Tests of the twins included many of the new imaging types of technology, like CAT scans, MRI exams, CTs and more. Dye tests to check the babies' urinary tract and intestinal construction were done, and casts were made of their pelvises.
All of the tests - some not available even in 1990 - give doctors the best possible picture of the twins' internal structure and the likelihood of a successful surgery.
"We have a good idea of what to expect, " Waldhausen said. "I think the chance of it not being able to be done is pretty small."
Physicians felt comfortable and confident going into Saturday's surgery, said Waldhausen, who assisted in the separation of conjoined twins in 1993.
"Nobody in the world has had a lot of experience with conjoined twins, " he said.
But team members have a great deal of experience with many of the individual conditions the girls have, he said.
"These girls just happen to have them all combined, " Waldhausen said.
The surgical separation plan
·Pediatric specialists entered Saturday's surgery to separate the conjoined Lincoln twins with a complex but highly flexible plan. There would be much they would not know until the surgery began. Their plan going into Saturday morning included the following steps:
·Pediatric plastic surgeons Joe Gruss and Michael Whelan would assist pediatric surgeons Robert Sawin and John Waldhausen in locating where to make the initial incisions.
·After the incisions, Sawin and Waldhausen would explore the abdomen to ensure the twins have what they need to be separable. If they do not, the separation halts, and the twins remain conjoined.
Of particular interest: Do the twins have two sets of bile ducts to drain from the livers, or enough there to construct needed sets? And do the twins have enough small intestine for each. Small intestines are critical for absorbing nutrients.

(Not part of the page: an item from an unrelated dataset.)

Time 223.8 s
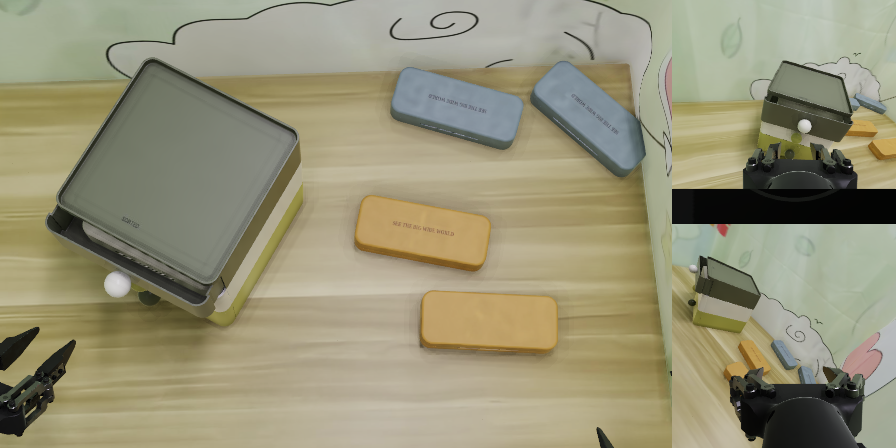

·If the surgery proceeds, Waldhausen and Sawin planned to separate the fused livers.
·Next, surgeons would divide the shared large intestine, deciding which baby gets which part.
·Pediatric urologists Michael Mitchell and Richard Grady would then decide if the shared bladder can be separated. If it can't, the physicians must decide which baby keeps the bladder and then construct a bladder from a piece of intestine for the other baby.
·Pediatric orthopedists Kit Song and Mohammed Diab would separate the fused pelvises.
·Surgeons would then remove the low-functioning third leg and use muscle and tissue from it to help close the babies' wounds.
·At about this time, the babies would be separate. One would stay in the original operating room, and one would go into another with her own set of surgeons.
· Mitchell and Grady would correct urinary tract and bowel irregularities and construct an anus for each baby.
·Song and Diab would probably need to reposition the babies' pelvis bones, which are splayed open rather than closed into a ring.
·Gruss and Whelan would help close the large wounds left by the removal of the other baby, using artificial "fascia" or muscle, and skin that has been stretched through balloons inserted under the babies' skin and slowly inflated. This would complete the initial separation surgery, though other surgeries are likely to follow in later months and years.